Die Bar blieb leer wie mein Glas voll, ich schlief heimlich vor und war dann doch nicht gewappnet,  als das Taxi hielt und der Hinterhof die Beine breit machte. Come as you are, sang Curt eben noch, da hattest du meine Hand schon im Griff und im Gehen noch das Herz vor uns ausgebreitet: einen ganzen Winter gereift, einen Sommer durchzogen von Stürmen, die man keinem Seemann wünscht.
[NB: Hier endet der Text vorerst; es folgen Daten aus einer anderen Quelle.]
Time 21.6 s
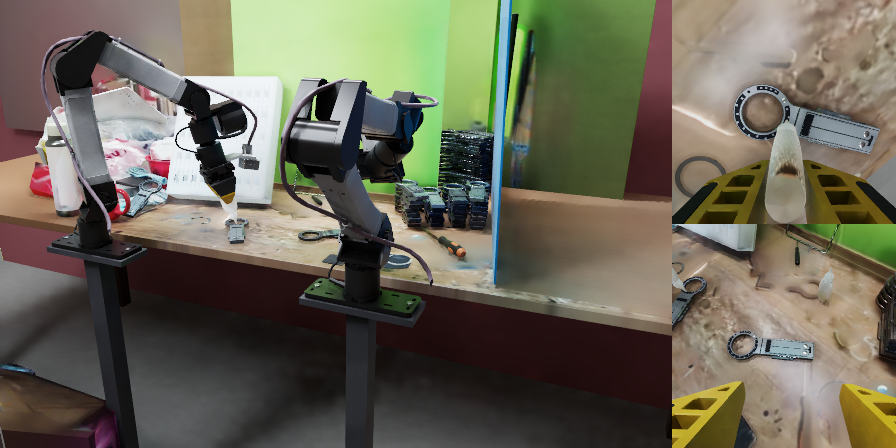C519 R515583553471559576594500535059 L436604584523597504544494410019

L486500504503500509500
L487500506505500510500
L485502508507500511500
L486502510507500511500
Die Feuertreppe war bereits im Feierabend, der Fahrstuhl im Streik, die Antwort auf alle Fragen blieb Ja. Zeit, den Hafen zu feiern, das Meer auf die Sonnenbank zu verfrachten und endlich die Augen zu öffnen, Wecker hin oder her.

Gegenwart

Leibesvisitationen

Kommst du später noch vorbei? fragst du und ich zögere die Antwort hinaus bis du nachhakst und ich bestätige. Später schicke ich dann doch meinen Körper vor, der weniger fremdelt. Fremd bleibst du mir allerdings bis zum nächsten Morgen –den wir getrennt voneinander begrüßen – du mit Kippe am Telefon, ich unter der Dusche mit Verbeugungen gen Mokka,  aber dazu später. Auch ohne Verbeugungen hatten sich unsere Körper am Abend zuvor gut verstanden, so gut, dass weitere Leibesvisitationen anberaumt wurden, es gebe noch so manches.
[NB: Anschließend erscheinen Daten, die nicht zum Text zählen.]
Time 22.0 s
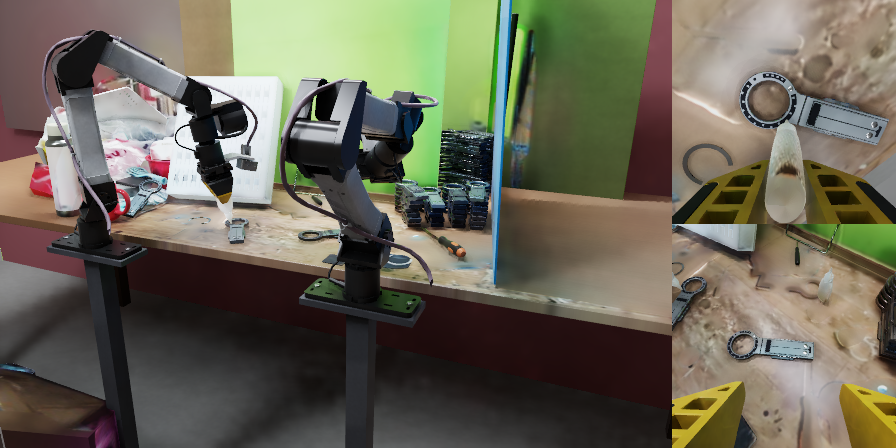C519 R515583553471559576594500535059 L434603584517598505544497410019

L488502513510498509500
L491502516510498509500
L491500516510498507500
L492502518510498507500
So manches blieb unausgesprochen an diesem Abend, der kein Einzelfall bleiben wollte und das Später, das ich vorhin kurz ansprach, kam öfter zur Sprache, so oft, dass von Zukunft zu sprechen wäre, klänge das nicht so gewichtig, was dem Abend nicht gerecht, denn der kam ohne Gedanken aus, ohne Erwartungen, ohne Wut. Die Wut, die ich allzu oft am Handgelenk führe dieser Tage, statt Schmuck, die nicht weicht, egal wie weich ich werde, dabei ist Werden so was von 80iger und dein Leib, nach dieser ersten Visite zumindest, ein guter Grund die Gegenwart nicht so schnell wieder zu verlassen.
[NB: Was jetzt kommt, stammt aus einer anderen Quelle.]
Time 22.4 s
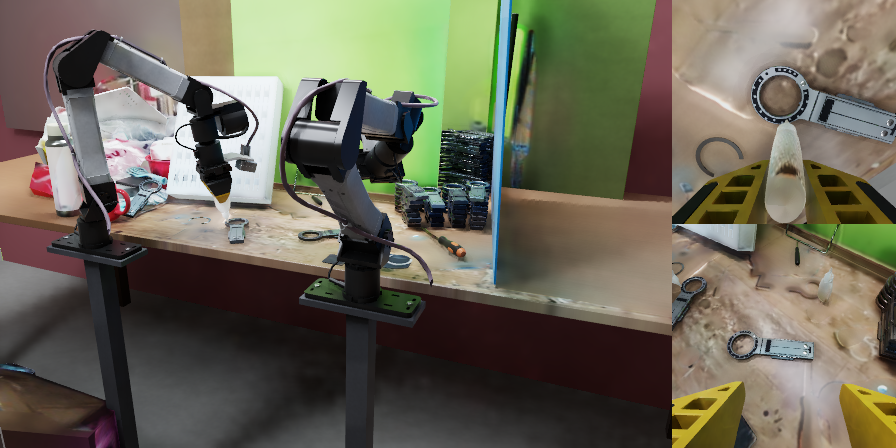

Verlass ist auf “so manches” sagst du am Telefon, als ich aus der Dusche komme und obwohl ich ahne, wie sehr Kontext hier eine Rolle spielen könnte, beschließe ich, manches hier und heute mal persönlich zu nehmen und voll und ganz auf mich zu beziehen. Es ist schließlich der Morgen, der auf einen Abend folgt, an dem sich zwei Leiber jenseits von zum Gehen- und Gebenlassen zurückgezogen hatten und das Wort außen vor gelassen hatten. Man hatte sich manches zu erzählen und ließ manches offen. Jetzt erstmal Mokka, manches braucht seine Zeit.